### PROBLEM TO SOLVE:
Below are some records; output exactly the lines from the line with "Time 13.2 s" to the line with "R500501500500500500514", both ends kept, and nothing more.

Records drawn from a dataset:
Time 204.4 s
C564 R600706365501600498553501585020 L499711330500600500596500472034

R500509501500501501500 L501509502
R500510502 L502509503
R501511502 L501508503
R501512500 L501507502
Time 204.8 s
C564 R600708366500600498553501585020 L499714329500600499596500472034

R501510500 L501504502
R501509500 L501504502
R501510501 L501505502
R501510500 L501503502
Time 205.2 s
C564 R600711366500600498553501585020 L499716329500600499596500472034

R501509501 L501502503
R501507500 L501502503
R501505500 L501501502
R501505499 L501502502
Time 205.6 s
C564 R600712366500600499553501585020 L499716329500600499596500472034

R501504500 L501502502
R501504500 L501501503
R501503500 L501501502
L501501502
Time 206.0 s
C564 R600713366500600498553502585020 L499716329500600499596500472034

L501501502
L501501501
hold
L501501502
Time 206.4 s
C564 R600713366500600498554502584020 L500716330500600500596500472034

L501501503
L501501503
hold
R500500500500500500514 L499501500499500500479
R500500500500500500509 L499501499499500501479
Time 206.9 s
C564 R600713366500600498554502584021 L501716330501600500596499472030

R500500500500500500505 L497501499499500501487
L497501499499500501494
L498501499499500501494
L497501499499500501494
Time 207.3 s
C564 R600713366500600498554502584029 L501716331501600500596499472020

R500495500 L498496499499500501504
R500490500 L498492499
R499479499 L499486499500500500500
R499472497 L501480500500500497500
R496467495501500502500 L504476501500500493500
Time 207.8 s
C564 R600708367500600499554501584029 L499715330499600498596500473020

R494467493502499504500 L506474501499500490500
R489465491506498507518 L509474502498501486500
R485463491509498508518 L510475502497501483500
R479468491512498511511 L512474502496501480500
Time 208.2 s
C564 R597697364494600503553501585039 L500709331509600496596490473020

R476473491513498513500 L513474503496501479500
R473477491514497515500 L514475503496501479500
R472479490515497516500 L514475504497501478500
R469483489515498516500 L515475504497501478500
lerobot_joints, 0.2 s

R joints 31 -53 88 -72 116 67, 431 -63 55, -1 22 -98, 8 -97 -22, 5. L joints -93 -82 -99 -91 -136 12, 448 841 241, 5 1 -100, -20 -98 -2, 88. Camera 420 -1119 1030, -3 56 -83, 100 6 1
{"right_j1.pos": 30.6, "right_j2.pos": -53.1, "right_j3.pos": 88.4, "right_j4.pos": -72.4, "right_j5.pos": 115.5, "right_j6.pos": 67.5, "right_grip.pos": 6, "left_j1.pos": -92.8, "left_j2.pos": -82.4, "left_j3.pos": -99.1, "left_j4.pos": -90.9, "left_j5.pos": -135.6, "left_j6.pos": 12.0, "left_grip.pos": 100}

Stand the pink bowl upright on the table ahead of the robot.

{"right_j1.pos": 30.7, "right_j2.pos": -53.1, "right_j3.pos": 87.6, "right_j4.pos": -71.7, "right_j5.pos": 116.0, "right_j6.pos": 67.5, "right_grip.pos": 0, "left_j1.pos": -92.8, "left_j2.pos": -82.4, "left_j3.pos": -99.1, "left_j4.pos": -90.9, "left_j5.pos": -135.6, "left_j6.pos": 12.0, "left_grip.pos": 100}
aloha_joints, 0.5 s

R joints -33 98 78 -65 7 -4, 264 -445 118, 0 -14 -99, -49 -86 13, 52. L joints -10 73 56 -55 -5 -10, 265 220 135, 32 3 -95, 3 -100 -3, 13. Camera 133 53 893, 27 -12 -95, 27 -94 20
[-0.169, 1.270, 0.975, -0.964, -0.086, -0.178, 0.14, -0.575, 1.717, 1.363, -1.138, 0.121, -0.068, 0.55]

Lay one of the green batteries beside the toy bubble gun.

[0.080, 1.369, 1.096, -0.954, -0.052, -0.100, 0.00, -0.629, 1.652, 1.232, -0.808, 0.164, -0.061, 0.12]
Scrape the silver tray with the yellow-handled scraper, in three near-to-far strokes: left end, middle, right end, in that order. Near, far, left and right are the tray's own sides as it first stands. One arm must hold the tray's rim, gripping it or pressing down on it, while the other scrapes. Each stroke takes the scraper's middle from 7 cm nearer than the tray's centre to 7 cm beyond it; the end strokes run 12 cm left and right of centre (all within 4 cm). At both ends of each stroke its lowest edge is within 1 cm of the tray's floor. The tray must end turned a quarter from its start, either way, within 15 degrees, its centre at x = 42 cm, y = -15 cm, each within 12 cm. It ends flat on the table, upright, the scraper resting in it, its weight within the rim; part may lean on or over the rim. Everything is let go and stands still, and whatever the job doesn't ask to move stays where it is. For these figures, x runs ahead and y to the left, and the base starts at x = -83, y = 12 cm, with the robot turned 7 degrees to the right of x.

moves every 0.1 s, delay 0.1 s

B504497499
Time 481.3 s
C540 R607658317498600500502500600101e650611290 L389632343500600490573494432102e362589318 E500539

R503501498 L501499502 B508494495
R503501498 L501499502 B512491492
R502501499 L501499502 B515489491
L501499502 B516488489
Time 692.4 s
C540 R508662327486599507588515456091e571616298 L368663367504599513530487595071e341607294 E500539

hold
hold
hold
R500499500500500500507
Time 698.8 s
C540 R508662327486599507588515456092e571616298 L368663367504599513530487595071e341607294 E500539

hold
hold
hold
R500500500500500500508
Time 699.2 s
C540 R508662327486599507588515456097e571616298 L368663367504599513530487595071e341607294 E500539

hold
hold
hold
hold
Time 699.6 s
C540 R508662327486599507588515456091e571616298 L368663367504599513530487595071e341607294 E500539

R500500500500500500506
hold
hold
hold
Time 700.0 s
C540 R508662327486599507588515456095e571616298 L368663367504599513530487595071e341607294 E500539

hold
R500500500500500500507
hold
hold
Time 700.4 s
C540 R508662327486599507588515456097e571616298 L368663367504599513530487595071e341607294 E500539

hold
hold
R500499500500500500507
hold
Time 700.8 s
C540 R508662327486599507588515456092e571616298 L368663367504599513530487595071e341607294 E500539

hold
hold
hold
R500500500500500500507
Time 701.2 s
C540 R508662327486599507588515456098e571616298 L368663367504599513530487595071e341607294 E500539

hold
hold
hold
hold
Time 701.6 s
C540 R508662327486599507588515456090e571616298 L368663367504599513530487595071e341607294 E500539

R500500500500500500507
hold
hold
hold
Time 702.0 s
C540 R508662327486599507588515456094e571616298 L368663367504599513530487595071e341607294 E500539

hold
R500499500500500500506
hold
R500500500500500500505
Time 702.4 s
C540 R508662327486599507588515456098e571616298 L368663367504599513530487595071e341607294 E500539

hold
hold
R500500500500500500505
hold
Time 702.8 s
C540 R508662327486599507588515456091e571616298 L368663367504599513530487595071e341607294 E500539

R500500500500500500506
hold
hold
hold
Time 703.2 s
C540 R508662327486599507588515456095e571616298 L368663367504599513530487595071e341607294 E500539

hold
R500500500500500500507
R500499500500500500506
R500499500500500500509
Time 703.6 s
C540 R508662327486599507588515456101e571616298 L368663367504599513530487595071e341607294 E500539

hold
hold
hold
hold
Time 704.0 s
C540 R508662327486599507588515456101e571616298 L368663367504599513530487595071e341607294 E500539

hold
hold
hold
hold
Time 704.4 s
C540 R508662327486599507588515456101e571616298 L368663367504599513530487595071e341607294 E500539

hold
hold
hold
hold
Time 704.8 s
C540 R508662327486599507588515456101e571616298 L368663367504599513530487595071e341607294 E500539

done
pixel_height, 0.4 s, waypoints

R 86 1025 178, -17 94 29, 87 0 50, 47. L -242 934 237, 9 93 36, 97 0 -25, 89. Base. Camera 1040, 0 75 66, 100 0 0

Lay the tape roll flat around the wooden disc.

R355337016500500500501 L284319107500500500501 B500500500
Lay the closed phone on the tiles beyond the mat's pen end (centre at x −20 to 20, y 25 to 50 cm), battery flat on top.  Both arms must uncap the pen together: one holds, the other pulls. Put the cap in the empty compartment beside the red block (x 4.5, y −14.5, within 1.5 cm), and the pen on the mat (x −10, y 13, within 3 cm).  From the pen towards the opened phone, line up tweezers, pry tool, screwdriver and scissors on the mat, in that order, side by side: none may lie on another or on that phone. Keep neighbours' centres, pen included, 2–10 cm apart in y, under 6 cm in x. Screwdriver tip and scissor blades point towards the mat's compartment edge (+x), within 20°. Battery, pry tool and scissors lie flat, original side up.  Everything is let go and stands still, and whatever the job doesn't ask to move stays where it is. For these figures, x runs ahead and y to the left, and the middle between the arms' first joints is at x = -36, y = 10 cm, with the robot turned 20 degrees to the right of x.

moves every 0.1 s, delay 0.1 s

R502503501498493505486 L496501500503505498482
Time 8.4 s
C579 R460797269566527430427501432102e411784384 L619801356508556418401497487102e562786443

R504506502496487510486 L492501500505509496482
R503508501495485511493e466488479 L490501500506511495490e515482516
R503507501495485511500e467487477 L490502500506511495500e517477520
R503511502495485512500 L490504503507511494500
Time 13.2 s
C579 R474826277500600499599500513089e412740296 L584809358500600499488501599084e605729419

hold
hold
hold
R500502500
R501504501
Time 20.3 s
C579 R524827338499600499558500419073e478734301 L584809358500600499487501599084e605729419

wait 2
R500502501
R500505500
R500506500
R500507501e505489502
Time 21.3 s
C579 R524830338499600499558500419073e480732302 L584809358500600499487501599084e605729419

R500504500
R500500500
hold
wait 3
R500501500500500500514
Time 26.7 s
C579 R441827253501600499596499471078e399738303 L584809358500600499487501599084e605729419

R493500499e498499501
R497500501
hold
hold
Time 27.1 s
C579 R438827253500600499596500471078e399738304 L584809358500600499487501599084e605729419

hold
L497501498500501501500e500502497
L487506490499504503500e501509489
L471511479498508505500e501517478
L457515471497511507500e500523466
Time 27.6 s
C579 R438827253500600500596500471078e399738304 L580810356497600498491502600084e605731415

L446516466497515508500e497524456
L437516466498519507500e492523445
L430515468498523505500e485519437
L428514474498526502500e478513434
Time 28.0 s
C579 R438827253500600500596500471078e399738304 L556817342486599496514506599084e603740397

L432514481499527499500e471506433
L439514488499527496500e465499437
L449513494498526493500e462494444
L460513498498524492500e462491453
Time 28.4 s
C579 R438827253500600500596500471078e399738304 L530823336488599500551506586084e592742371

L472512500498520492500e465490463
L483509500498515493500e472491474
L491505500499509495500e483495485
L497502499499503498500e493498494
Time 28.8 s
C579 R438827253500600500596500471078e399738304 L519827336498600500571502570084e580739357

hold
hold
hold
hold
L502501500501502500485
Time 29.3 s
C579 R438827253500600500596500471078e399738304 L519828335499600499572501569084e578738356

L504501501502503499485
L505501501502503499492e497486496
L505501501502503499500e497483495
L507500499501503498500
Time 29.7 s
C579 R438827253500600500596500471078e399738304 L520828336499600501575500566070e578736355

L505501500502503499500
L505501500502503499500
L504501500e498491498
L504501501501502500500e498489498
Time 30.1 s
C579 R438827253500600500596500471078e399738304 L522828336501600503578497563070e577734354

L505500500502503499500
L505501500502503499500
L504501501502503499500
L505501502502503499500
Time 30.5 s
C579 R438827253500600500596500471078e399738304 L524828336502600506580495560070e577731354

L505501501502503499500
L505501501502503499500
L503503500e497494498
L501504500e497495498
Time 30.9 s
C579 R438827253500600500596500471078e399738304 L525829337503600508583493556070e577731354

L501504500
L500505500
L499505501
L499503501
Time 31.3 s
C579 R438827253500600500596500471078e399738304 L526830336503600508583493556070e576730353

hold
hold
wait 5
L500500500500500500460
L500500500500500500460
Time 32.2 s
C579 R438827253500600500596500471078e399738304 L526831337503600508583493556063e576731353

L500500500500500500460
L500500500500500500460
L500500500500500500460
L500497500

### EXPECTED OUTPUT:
Time 13.2 s
C579 R474826277500600499599500513089e412740296 L584809358500600499488501599084e605729419

hold
hold
hold
R500502500
R501504501
Time 20.3 s
C579 R524827338499600499558500419073e478734301 L584809358500600499487501599084e605729419

wait 2
R500502501
R500505500
R500506500
R500507501e505489502
Time 21.3 s
C579 R524830338499600499558500419073e480732302 L584809358500600499487501599084e605729419

R500504500
R500500500
hold
wait 3
R500501500500500500514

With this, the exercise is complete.